Paper Review: Hash-Based IP Traceback

Reviewer: Kenneth Chin

This paper was introducing an improved version of auditing IP traceback. The improvement is mainly towards storage requirement. The authors were bringing out a technique of hashing to dramatically reduce the amount of memory required for IP traceback. The underlying idea is that instead of storing a whole packet, the digest of the packet returning from a uniform hash function with 3 header fields (20 bytes in total) and the first 8 bytes of the payload as the input is stored. Furthermore, probabilistic marking using bloom filters is deployed to selectively store the digests. As for the traceback process, the victim has to send a request to the SPIE Traceback Manager (STM), specifying the packet in question, time of attack and his own identification. Upon receiving the request, the STM then send a request to the SPIE Collection and Reduction agents (SCARs) in its local administration, asking for attack graphs. Each SCAR in turn asks its connected Data Generation Agents (DGAs) in the routers for attack paths. The attack paths form the attack graphs which in turn forms the final attack graphs. This is an overview of how the hash-based IP traceback works.

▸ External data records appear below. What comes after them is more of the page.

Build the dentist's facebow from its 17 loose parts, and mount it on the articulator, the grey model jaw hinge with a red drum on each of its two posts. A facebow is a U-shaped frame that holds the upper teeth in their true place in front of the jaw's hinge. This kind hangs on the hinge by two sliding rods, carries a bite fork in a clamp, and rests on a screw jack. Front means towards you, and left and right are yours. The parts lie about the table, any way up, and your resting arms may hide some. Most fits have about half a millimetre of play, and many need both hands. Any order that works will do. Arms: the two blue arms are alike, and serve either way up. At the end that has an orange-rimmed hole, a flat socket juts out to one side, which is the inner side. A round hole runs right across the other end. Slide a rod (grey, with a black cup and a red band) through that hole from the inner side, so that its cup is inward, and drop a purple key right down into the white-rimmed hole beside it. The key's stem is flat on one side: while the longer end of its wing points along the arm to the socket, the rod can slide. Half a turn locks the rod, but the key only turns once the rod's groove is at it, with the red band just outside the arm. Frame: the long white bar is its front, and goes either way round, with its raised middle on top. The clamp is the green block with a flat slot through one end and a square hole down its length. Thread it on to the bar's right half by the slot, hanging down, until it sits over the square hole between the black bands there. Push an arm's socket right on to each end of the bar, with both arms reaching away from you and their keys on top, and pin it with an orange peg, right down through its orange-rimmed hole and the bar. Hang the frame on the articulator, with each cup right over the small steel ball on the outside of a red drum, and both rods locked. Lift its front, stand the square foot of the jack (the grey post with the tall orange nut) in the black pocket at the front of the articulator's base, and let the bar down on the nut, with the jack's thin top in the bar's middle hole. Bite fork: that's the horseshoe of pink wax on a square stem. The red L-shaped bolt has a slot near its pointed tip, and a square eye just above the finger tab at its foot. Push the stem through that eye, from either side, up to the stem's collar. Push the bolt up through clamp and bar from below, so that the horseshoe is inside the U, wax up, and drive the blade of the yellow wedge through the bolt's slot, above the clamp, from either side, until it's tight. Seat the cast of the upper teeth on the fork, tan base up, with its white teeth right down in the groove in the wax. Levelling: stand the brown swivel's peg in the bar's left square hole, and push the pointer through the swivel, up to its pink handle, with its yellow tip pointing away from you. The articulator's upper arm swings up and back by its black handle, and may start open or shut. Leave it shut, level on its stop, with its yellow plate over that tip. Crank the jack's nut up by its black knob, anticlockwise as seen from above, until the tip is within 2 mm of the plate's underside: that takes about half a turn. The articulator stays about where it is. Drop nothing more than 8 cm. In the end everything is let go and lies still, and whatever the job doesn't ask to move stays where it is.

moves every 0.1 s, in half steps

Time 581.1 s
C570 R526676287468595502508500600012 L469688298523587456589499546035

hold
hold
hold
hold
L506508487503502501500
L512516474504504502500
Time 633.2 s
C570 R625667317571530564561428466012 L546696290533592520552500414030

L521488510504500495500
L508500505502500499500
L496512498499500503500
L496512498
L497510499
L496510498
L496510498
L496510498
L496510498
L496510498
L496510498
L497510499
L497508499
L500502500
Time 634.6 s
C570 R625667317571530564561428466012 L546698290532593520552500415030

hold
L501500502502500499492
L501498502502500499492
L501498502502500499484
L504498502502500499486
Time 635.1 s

There are several issues about the hash-based IP traceback mechanism.

It is obsessively time critical; the suggested amount of time to identify an attack packet and initiate a traceback is one minute.
The traceback process is sequential in the sense that not until an SCAR figures out the source is not in its local administration does it send a request to its neighbouring SCAR for further investigation.
The amount of storage is still huge and really depends on a number of factors like the link speed and the storage access time.
The traceback requests or queries may be delayed or lost due to unstable network behavior or heavy congestion.

My view of a the storage requirement of IP traceback is that it is always there. It is because as the technology advances, both the link speed, the memory capacity and access time will go in parallel, maintaining more or less the same the differential factor. I very much appreciate the idea of digest as an alternative entity representing the whole packet, and the idea of probabilistic marking. However, it seems to me that is may still be a good idea to store the information in an inexpensive storage medium like tape drive while deploying a cache system to accommodate the gap between fast incoming packets and slow archiving process. In this way, the traceback process can be done solely offline and this removes the time critical requirement which I think is the problem creator. Also, we have to have an administrative party to ensure all routers are cooperative in order for any IP traceback scheme to succeed.

This paper has a decent contribution to IP traceback, so it deserves a 3rd-grade.